Tips for Healthy Aging

How would you like to halt or prevent age-related decay? What would you give to feel full of energy and have a sense of wellbeing on a daily basis? It is possible to change the way you age. Good health is a balance of strength, flexibility, stamina, cardio fitness and mental stimulation. They are each equally important and when given the proper time and attention, can help you live well as you get older. 

Martha Wilson, a longtime volunteer at San Juan Regional Medical Center, is an octogenarian who enjoys excellent health. She takes no prescription medication. To stay happy and healthy, she follows a personal health manifesto that she’s sharing in hopes that it will work for others as well.

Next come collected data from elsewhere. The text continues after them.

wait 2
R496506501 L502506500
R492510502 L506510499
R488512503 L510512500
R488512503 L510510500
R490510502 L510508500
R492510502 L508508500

Martha’s Manifesto to ending age-related decay:

  1. Exercise: Do some aspect of exercise 6 days a week for the rest of your life. It also helps slow the aging of the brain
  2. Cardio fitness: Do serious aerobic exercise 4 days a week for the rest of your life for cardio fitness. 
  3. Strength training: It is never too late to start strength training! I suggest serious strength training with weights 2 days a week for the rest of your life. You need to combat the loss of muscle as you age. This doesn’t have to be done at a gym or even using expensive equipment.

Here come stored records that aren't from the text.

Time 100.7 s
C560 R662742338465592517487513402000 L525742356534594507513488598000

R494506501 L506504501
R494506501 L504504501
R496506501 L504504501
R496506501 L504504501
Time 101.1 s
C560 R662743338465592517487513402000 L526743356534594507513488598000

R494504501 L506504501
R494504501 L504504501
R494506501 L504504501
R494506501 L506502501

Tip: Check out the book You are Your Own Gym by Mark Lauren  

        4. Stretch: Do stretching or yoga 5 days a week for the rest of your life. If we stretch regularly, we will be more limber and move more freely as we age.

Tip: Check out the book Moving Stretch by Suzanne Wylde

        5. Eat real food: If you neglect your diet, the framework of your health will not be stable and balanced, and your overall health will suffer greatly, even if you do all of these other things. I eat mostly plants but be sure not to eat too much!

Tip: Check out the book The Omnivore’s Dilemmaby Michael Pollan

         6. Create a social network: It is important to have a support system in place. It takes effort but is worth the time it takes to cultivate. Interaction with others helps keep us sharp and that helps us to give of our self in greater service to others. We can’t give from an empty cup.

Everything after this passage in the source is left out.